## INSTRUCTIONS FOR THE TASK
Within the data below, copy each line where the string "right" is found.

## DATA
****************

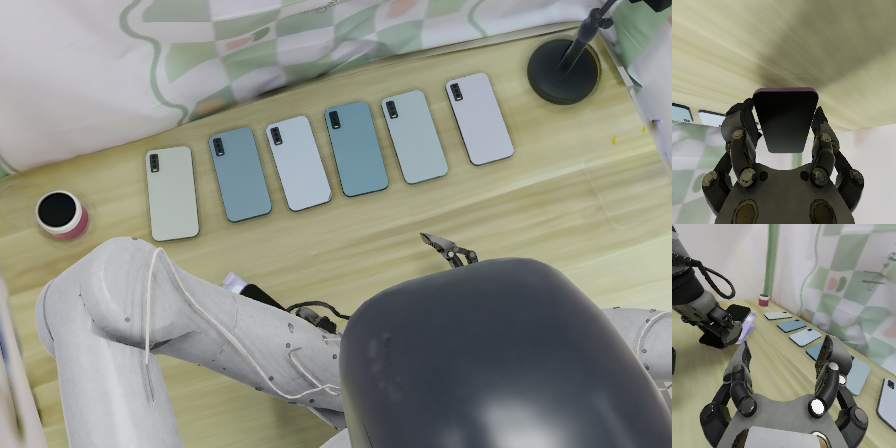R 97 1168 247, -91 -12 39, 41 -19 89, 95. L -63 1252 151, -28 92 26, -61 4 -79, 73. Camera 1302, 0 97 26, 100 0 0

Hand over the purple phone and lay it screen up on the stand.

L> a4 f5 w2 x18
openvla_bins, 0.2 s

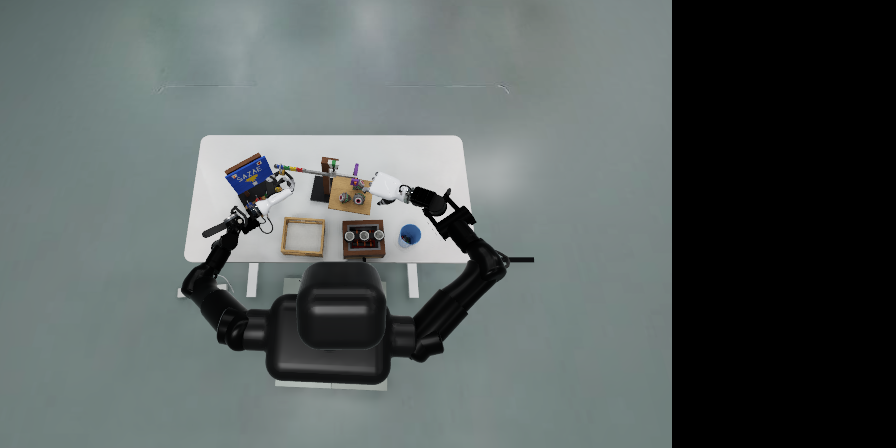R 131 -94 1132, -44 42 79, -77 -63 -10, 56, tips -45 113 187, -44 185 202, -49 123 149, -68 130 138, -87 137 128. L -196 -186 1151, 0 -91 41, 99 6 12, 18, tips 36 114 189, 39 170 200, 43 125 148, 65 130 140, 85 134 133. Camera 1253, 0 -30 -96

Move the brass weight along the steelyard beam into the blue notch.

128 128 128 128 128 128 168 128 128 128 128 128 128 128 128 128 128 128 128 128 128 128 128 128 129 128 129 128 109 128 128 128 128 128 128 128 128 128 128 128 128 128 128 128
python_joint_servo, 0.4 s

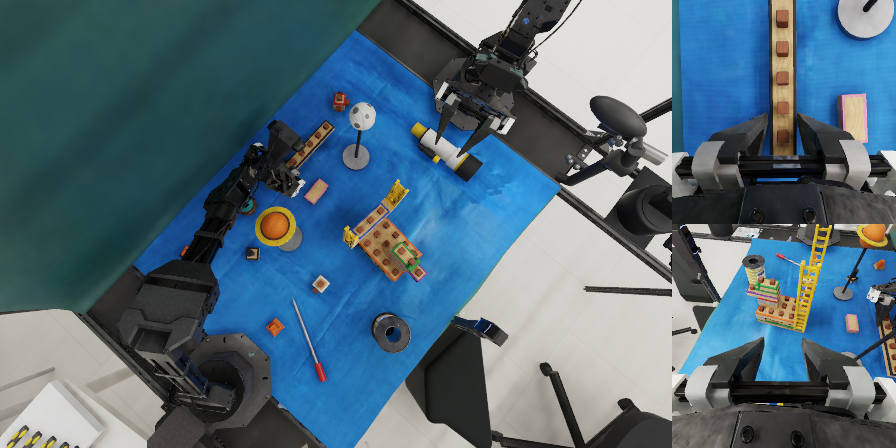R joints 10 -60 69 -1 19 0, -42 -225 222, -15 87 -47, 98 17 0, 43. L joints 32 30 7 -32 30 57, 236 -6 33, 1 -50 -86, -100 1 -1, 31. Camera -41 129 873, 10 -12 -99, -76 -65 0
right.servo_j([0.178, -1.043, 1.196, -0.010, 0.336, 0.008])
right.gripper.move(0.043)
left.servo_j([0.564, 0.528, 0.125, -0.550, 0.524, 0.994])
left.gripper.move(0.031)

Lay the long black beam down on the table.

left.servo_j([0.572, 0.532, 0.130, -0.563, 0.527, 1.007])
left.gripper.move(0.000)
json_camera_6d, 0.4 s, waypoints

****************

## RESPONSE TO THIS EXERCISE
right.servo_j([0.178, -1.043, 1.196, -0.010, 0.336, 0.008])
right.gripper.move(0.043)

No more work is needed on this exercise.